I am attempting to define an API to express a particular type of procedure in my program.
newtype Procedure a = { runProcedure :: ? }
There is
To complement the other answers, I'd like to describe how to figure this out in the general case. That is, given two transformers, what are the semantics of their two combinations?
I had a lot of trouble with this question when I was starting to use monad transformers in a parsing project last week. My approach was to create a table of transformed types that I consult whenever I'm unsure. Here's how I did it:
Step 1: create a table of the basic monad types and their corresponding transformers types:
transformer type base type (+ parameter order)
---------------------------------------------------------------
MaybeT m a m (Maybe a) b. Maybe b
StateT s m a s -> m (a, s) t b. t -> (b, t)
ListT m a m [a] b. [] b
ErrorT e m a m (Either e a) f b. Either f b
... etc. ...
Step 2: apply each monad transformer to each of the base monads, substituting in for the m
type parameter:
inner outer combined type
Maybe MaybeT Maybe (Maybe a)
Maybe StateT s -> Maybe (a, s) -- <== this !!
... etc. ...
State MaybeT t -> (Maybe a, t) -- <== and this !!

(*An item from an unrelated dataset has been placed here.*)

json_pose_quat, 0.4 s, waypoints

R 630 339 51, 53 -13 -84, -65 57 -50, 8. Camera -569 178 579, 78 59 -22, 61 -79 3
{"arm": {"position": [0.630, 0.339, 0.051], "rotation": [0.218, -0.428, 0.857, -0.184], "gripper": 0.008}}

State StateT s -> t -> ((a, s), t)
... etc. ...
(This step is a bit painful, since there's a quadratic number of combinations ... but it was a good exercise for me, and I only had to do it once.) The key for me here is that I wrote the combined types unwrapped -- without all those annoying MaybeT, StateT etc. wrappers. It's a lot easier for me to look at and think about the types without the boilerplate.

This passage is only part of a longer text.